With the approval of the bachelor in business administration in logistics and supply chain management by the Board of Regents on Wednesday, Dalton State College now offers 23 bachelor degrees.
Logistics and supply chain is a growing field. The Georgia Department of Labor projects regional management positions related to the field to increase by 16 percent, and logistician positions are expected to grow by more than 25 percent, said Larry Johnson, dean of the Wright School of Business.
“The upcoming Georgia Ports Authority’s Appalachian Regional Port in Murray County will enhance the regional need for well-educated candidates in logistics and supply chain management,” Johnson said. “There is not currently a four-year degree in this being offered in this area, and conversations with supply chain managers in the floorcovering industry and with the Georgia Ports Authority suggest Dalton State should offer this major in logistics and supply chain management.”
This degree is broad and is designed to give students the knowledge needed to fill jobs in various areas within industries or service companies, said Marilyn Helms, professor of supply chain management and sesquicentennial chair.
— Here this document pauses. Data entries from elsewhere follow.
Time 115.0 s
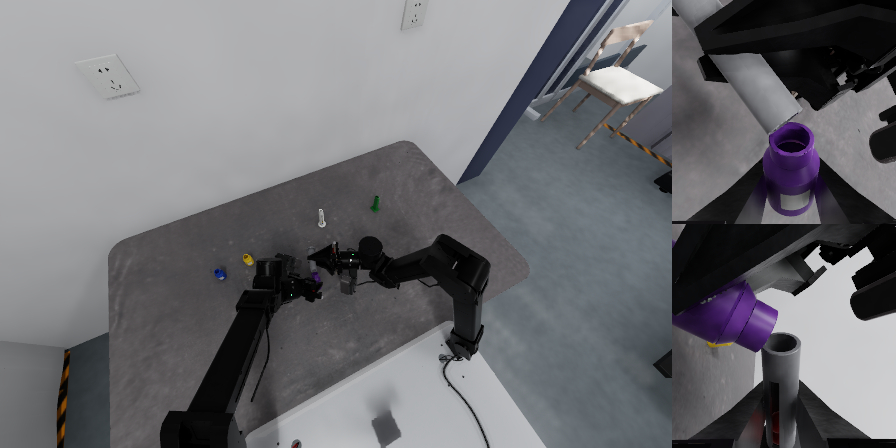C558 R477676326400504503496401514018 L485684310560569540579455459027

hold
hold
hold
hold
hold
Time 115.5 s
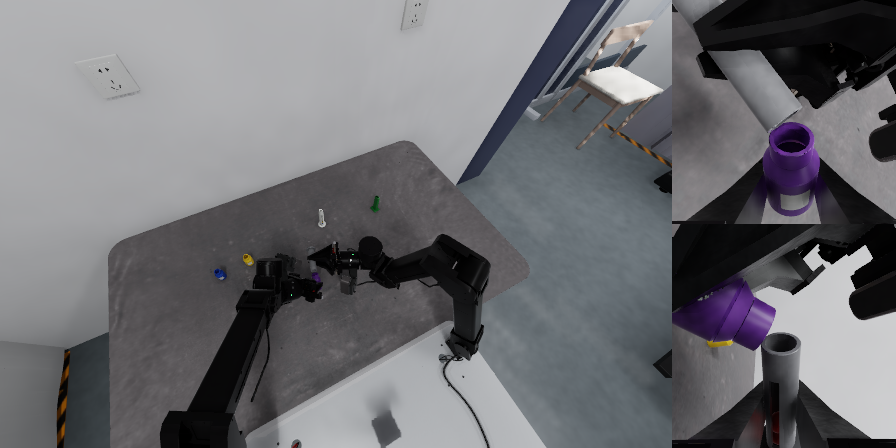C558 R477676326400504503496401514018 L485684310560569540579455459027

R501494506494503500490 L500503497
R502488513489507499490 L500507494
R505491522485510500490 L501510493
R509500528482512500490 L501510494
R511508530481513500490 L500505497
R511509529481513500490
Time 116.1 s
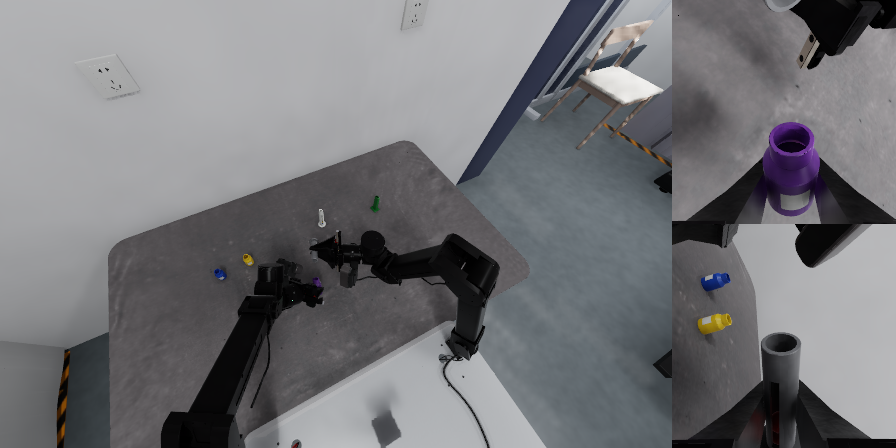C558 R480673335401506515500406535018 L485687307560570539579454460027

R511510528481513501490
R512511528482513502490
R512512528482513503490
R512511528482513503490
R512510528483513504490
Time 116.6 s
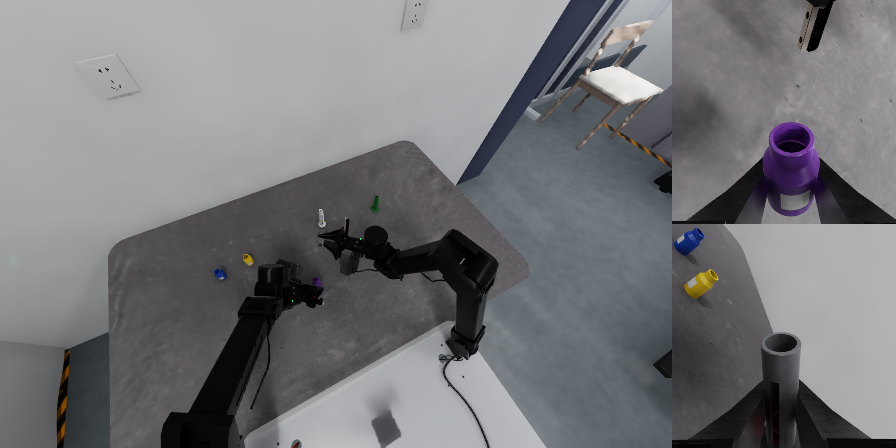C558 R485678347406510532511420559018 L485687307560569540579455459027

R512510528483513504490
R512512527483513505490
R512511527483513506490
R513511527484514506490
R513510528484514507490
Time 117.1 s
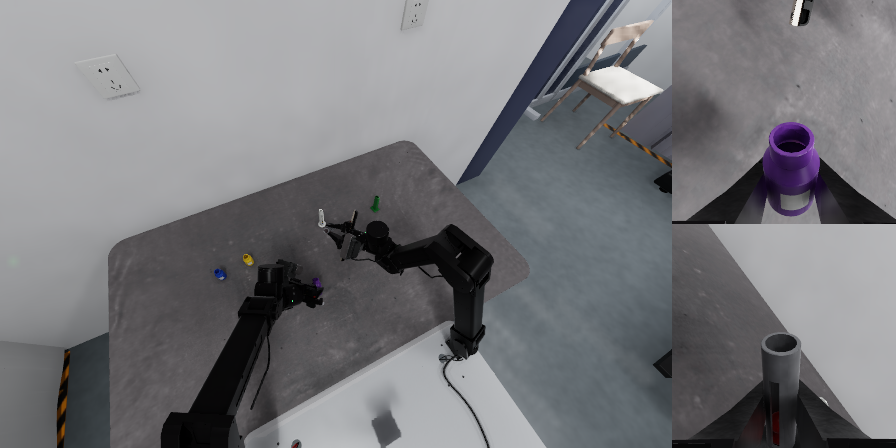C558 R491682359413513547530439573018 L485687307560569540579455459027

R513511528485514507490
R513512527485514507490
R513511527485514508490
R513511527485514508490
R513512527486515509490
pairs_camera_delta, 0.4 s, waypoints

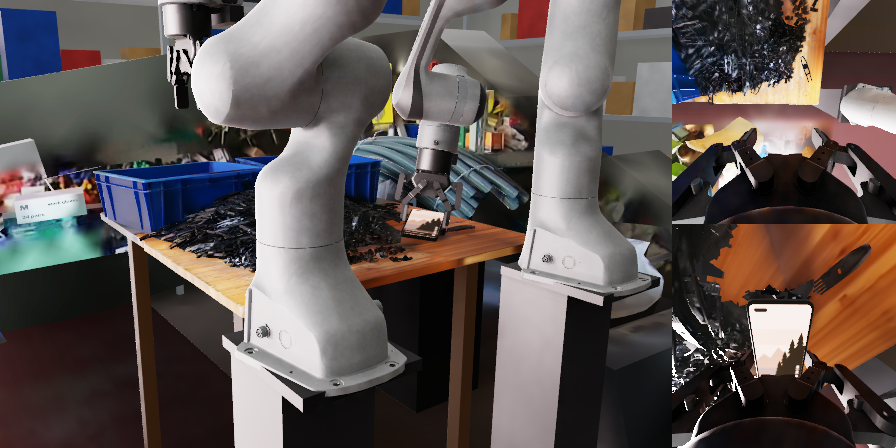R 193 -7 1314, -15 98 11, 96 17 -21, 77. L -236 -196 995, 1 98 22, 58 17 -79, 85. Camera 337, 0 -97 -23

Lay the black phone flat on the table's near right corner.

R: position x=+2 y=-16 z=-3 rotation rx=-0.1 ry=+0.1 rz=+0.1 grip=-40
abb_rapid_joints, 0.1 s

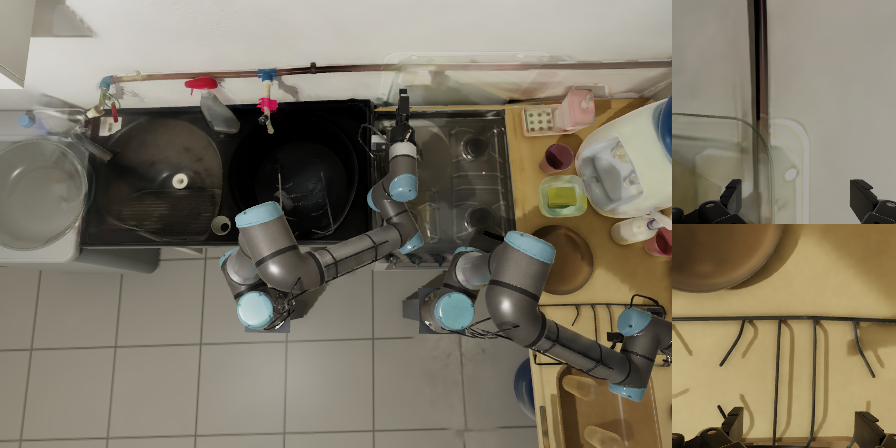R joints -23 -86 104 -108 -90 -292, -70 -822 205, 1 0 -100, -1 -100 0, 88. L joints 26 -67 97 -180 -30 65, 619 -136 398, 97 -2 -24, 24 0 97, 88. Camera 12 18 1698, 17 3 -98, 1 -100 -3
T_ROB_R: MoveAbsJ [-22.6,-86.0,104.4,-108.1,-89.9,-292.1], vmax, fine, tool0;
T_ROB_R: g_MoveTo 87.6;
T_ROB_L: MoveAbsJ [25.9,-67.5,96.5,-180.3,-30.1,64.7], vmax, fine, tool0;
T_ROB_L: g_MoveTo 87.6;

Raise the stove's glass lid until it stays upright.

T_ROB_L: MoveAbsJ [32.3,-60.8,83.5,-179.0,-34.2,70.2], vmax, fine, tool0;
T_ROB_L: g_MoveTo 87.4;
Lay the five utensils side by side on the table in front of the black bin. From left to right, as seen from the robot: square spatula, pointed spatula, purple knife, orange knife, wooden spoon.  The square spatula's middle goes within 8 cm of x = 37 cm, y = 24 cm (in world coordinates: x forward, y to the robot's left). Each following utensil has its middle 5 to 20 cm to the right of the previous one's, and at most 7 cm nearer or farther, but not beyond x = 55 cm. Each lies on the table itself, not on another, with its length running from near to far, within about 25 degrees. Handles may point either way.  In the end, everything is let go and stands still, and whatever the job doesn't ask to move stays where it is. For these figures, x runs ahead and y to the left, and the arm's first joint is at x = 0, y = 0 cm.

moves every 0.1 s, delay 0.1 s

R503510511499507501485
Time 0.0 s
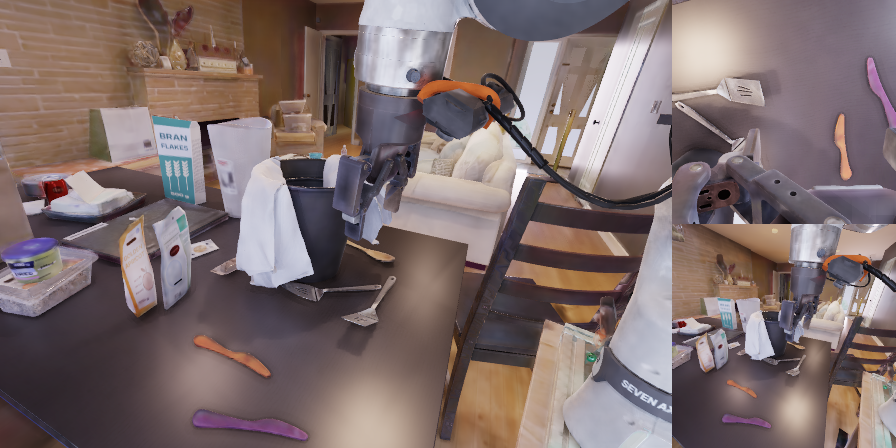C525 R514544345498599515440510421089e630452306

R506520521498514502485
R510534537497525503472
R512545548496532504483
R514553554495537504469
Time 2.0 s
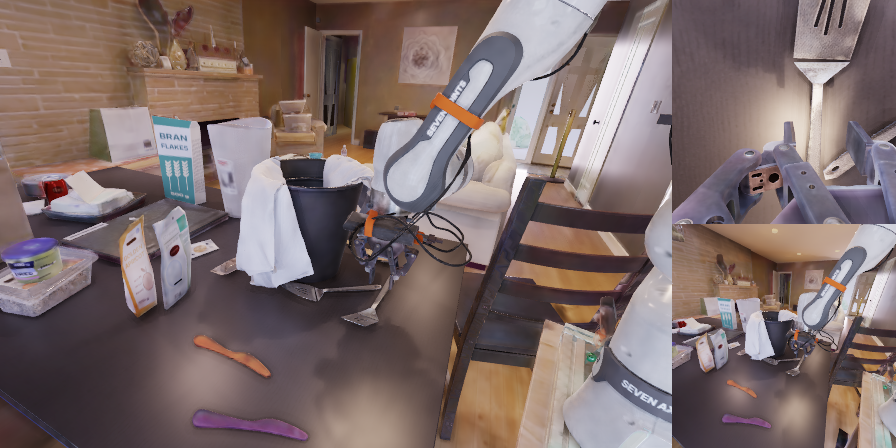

“This field looks like a big spiderweb with lots of nodes, and you can work on any one of those nodes,” Helms said. “It takes logistics, transportation, accounting, marketing and everyone involved in the production process. This is a critical field in our area, but can also give students the opportunity to move elsewhere if they choose. It’s especially relevant in this area right now because of the upcoming inland port in Murray County. The port will help small manufacturers reach a global market now because goods can come in and go out easier, so there will be more demand for graduates in this field.”
The way consumers purchase goods has changed tremendously in the last few years. More and more people are buying online instead of in brick and mortar stores, Helms said, and that has changed the supply chain.
“Everyone wants what they’ve purchased same day and they don’t want to pay shipping,” she said. “Amazon is looking at drones right now, and it’s not far-fetched, and it involves skills learned in this degree. We’ll be working on this hands-on in our classes. We’ll be identifying and solving problems. We’ll work with companies on projects, and we’ll go on tours of industries. Plus, we’ll continue to bring in speakers who are professionals in this field. These skills are universal. Logistics and supply chain jobs are plentiful, growing, and pay well.”
Programs such as logistics and supply chain management not only address the local needs of the community, said Pat Chute, provost and vice president for Academic Affairs.
“They are paramount to the growth of national initiatives that help make the U.S. a leader in the field,” she said. “Dalton State students will graduate from a program that not only houses expert faculty in this area but will work closely with industry representatives. Our Association to Advance Collegiate Schools of Business-accredited Wright School of Business will add one more quality opportunity for business students at Dalton State.”
Dalton State’s Wright School of Business offers seven bachelor degree options, which include accounting, finance and applied economics, management, management information systems, marketing, and technology management, and now the logistics and supply chain management degree.
“Dalton State continues to provide degree programs to meet the needs of this region and today’s students,” said Margaret Venable, president. “I am very proud of the quality and academic rigor of the college, as well as our efforts to coordinate with local school systems and higher education providers to ensure that the needs of this region are best served to promote our economic development needs.”